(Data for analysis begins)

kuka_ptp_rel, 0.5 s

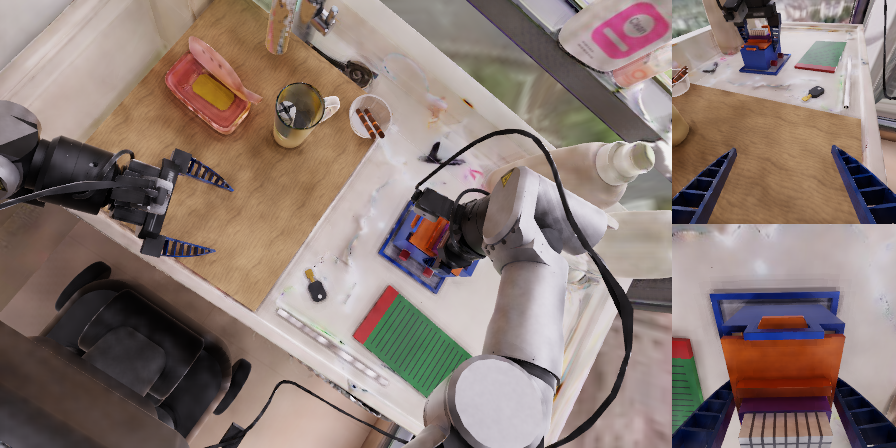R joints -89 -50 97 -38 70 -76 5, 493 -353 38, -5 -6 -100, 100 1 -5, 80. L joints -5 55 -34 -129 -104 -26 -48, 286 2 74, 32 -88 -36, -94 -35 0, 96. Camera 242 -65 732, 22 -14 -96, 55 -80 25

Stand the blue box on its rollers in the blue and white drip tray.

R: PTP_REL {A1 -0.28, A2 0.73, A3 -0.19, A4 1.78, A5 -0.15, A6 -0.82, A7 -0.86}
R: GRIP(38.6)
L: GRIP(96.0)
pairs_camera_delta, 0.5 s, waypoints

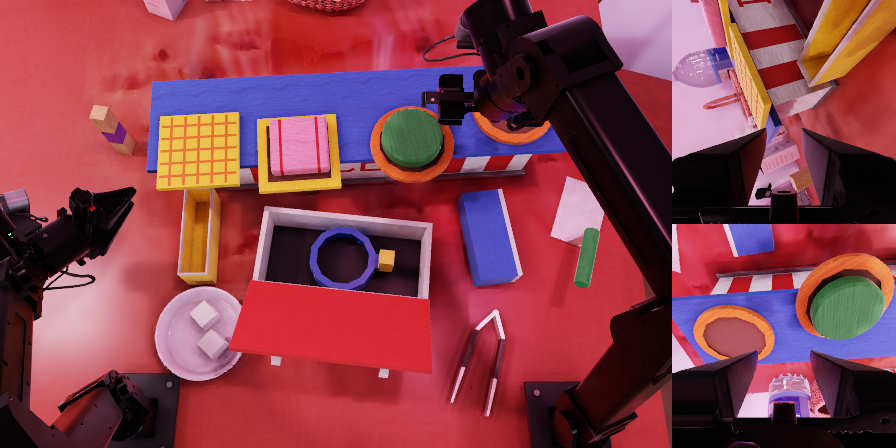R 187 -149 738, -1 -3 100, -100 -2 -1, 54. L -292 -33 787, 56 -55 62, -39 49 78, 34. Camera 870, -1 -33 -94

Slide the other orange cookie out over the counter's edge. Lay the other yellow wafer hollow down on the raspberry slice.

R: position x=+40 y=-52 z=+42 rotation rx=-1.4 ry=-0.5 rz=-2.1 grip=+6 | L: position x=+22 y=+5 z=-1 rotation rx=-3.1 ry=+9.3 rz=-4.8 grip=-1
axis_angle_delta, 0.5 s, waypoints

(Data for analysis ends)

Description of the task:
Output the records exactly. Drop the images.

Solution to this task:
kuka_ptp_rel, 0.5 s

R joints -89 -50 97 -38 70 -76 5, 493 -353 38, -5 -6 -100, 100 1 -5, 80. L joints -5 55 -34 -129 -104 -26 -48, 286 2 74, 32 -88 -36, -94 -35 0, 96. Camera 242 -65 732, 22 -14 -96, 55 -80 25

Stand the blue box on its rollers in the blue and white drip tray.

R: PTP_REL {A1 -0.28, A2 0.73, A3 -0.19, A4 1.78, A5 -0.15, A6 -0.82, A7 -0.86}
R: GRIP(38.6)
L: GRIP(96.0)
pairs_camera_delta, 0.5 s, waypoints

R 187 -149 738, -1 -3 100, -100 -2 -1, 54. L -292 -33 787, 56 -55 62, -39 49 78, 34. Camera 870, -1 -33 -94

Slide the other orange cookie out over the counter's edge. Lay the other yellow wafer hollow down on the raspberry slice.

R: position x=+40 y=-52 z=+42 rotation rx=-1.4 ry=-0.5 rz=-2.1 grip=+6 | L: position x=+22 y=+5 z=-1 rotation rx=-3.1 ry=+9.3 rz=-4.8 grip=-1
axis_angle_delta, 0.5 s, waypoints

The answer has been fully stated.